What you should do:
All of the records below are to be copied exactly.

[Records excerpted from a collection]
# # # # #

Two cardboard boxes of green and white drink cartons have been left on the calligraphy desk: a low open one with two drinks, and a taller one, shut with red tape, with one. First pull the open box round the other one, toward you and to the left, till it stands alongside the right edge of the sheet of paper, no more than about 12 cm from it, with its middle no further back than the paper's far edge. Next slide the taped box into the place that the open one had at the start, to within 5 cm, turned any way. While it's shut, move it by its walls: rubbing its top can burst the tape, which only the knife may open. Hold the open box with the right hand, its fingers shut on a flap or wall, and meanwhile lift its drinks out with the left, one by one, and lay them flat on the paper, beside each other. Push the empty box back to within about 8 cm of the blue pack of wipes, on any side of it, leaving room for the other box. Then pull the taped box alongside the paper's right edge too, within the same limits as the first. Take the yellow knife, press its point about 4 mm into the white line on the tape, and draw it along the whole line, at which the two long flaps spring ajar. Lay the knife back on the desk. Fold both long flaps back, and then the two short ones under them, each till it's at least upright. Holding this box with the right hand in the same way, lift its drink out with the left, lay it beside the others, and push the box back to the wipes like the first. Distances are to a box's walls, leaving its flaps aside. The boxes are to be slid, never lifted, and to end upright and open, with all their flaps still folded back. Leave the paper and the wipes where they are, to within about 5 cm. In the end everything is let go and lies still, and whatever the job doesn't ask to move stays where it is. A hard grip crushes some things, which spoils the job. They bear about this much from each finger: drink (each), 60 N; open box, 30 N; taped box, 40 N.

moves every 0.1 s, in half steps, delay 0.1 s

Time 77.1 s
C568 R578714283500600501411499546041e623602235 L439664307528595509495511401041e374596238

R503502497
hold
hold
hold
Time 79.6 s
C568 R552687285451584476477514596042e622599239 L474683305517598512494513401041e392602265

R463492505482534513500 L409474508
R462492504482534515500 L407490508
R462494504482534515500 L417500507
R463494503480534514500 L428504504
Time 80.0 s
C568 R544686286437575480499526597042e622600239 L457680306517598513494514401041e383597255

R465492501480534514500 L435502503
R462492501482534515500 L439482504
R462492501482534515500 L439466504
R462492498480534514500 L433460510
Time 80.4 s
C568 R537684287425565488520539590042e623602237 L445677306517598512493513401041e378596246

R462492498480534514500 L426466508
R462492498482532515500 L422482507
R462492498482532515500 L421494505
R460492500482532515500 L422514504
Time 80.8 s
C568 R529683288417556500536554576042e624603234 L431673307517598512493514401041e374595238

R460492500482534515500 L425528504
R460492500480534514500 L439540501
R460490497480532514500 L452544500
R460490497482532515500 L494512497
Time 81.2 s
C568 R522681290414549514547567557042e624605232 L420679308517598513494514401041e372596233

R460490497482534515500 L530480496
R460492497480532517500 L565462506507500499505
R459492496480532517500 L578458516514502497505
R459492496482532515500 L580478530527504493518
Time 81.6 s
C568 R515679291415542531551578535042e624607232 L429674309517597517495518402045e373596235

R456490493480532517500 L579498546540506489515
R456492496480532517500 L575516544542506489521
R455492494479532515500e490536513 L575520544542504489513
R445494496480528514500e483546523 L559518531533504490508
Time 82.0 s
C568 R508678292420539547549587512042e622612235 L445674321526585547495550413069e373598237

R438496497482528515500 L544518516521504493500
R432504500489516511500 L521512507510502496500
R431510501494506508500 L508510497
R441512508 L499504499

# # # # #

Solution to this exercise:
Two cardboard boxes of green and white drink cartons have been left on the calligraphy desk: a low open one with two drinks, and a taller one, shut with red tape, with one. First pull the open box round the other one, toward you and to the left, till it stands alongside the right edge of the sheet of paper, no more than about 12 cm from it, with its middle no further back than the paper's far edge. Next slide the taped box into the place that the open one had at the start, to within 5 cm, turned any way. While it's shut, move it by its walls: rubbing its top can burst the tape, which only the knife may open. Hold the open box with the right hand, its fingers shut on a flap or wall, and meanwhile lift its drinks out with the left, one by one, and lay them flat on the paper, beside each other. Push the empty box back to within about 8 cm of the blue pack of wipes, on any side of it, leaving room for the other box. Then pull the taped box alongside the paper's right edge too, within the same limits as the first. Take the yellow knife, press its point about 4 mm into the white line on the tape, and draw it along the whole line, at which the two long flaps spring ajar. Lay the knife back on the desk. Fold both long flaps back, and then the two short ones under them, each till it's at least upright. Holding this box with the right hand in the same way, lift its drink out with the left, lay it beside the others, and push the box back to the wipes like the first. Distances are to a box's walls, leaving its flaps aside. The boxes are to be slid, never lifted, and to end upright and open, with all their flaps still folded back. Leave the paper and the wipes where they are, to within about 5 cm. In the end everything is let go and lies still, and whatever the job doesn't ask to move stays where it is. A hard grip crushes some things, which spoils the job. They bear about this much from each finger: drink (each), 60 N; open box, 30 N; taped box, 40 N.

moves every 0.1 s, in half steps, delay 0.1 s

Time 77.1 s
C568 R578714283500600501411499546041e623602235 L439664307528595509495511401041e374596238

R503502497
hold
hold
hold
Time 79.6 s
C568 R552687285451584476477514596042e622599239 L474683305517598512494513401041e392602265

R463492505482534513500 L409474508
R462492504482534515500 L407490508
R462494504482534515500 L417500507
R463494503480534514500 L428504504
Time 80.0 s
C568 R544686286437575480499526597042e622600239 L457680306517598513494514401041e383597255

R465492501480534514500 L435502503
R462492501482534515500 L439482504
R462492501482534515500 L439466504
R462492498480534514500 L433460510
Time 80.4 s
C568 R537684287425565488520539590042e623602237 L445677306517598512493513401041e378596246

R462492498480534514500 L426466508
R462492498482532515500 L422482507
R462492498482532515500 L421494505
R460492500482532515500 L422514504
Time 80.8 s
C568 R529683288417556500536554576042e624603234 L431673307517598512493514401041e374595238

R460492500482534515500 L425528504
R460492500480534514500 L439540501
R460490497480532514500 L452544500
R460490497482532515500 L494512497
Time 81.2 s
C568 R522681290414549514547567557042e624605232 L420679308517598513494514401041e372596233

R460490497482534515500 L530480496
R460492497480532517500 L565462506507500499505
R459492496480532517500 L578458516514502497505
R459492496482532515500 L580478530527504493518
Time 81.6 s
C568 R515679291415542531551578535042e624607232 L429674309517597517495518402045e373596235

R456490493480532517500 L579498546540506489515
R456492496480532517500 L575516544542506489521
R455492494479532515500e490536513 L575520544542504489513
R445494496480528514500e483546523 L559518531533504490508
Time 82.0 s
C568 R508678292420539547549587512042e622612235 L445674321526585547495550413069e373598237

R438496497482528515500 L544518516521504493500
R432504500489516511500 L521512507510502496500
R431510501494506508500 L508510497
R441512508 L499504499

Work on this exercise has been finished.